I am trying to take the derivative of $(Ax - b)^T(Ax-b)$ and setting it to zero without expanding the multiplication, by only using matrix calculus. I knew the partial derivative of $x^Tx$ according to $x$ is $2x$, derivative of $Ax - b$ is $A^T$ and by utilizing the chain rule, $(f o g)' = (f'(g))(g')$ I obtained,

$$ 2(Ax-b)A^T = 0 $$

or

$$ (2Ax-2b)A^T = 0 $$

However the dimensions are not lining up here, if I had

$$ 2A^T(Ax-b) = 0 $$

it would be fine. How can I get this result? Is there a rule I skipped that allows the statement above to be the derivative?

Note:

From this link I found out

$$ \frac{\partial}{\partial t} f(g(t)) = \nabla f(g(t))^T \frac{\partial g}{\partial t} $$

If I had $g(x) = Ax-b$ and $f(z) = z^Tz$ then I could have

$$ \frac{\partial}{\partial x} f(g(x)) = 2z^TA = 2(Ax-b)^TA = 0 $$

Take transpose of both sides

$$ 2A^T(Ax-b) = 0 $$

So I guess my original chain rule was wrong. Does this look correct? If yes, does anyone know where I can find the derivation of the correct Chain Rule?

1

There are 1 best solutions below

2
On BEST ANSWER

No. With vectors and matrices the order of multiplication matters.
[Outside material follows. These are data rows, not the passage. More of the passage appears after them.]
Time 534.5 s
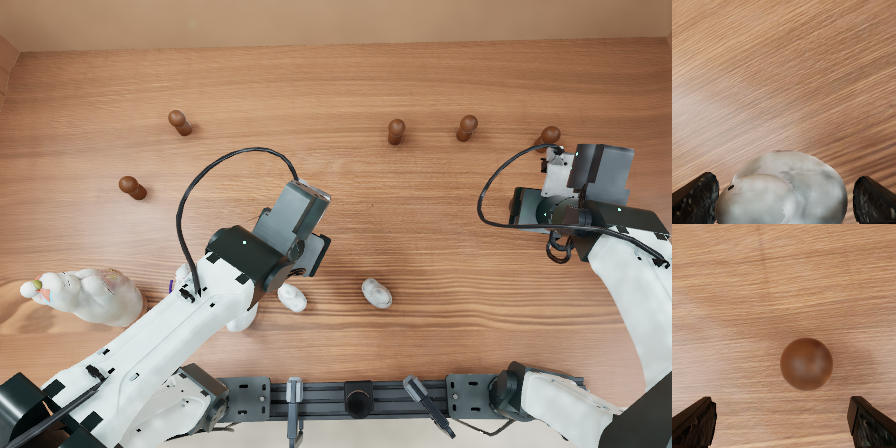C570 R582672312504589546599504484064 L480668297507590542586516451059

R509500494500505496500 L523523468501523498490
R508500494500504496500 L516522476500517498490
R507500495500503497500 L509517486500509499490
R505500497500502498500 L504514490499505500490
One way of seeing what's going on is to write

$$Ax = \left[ \begin{array}{ccc} a_1 & \cdots & a_n \end{array} \right] \left[ \begin{array}{c} x_1 \\ \vdots \\ x_n \end{array} \right]$$,

such that $\partial Ax / \partial x_1 = a_1$. Thus,

$$\frac{\partial (Ax-b)}{\partial x'} = A.$$

The result you're looking for is therefore

$2 A' (Ax-b)$.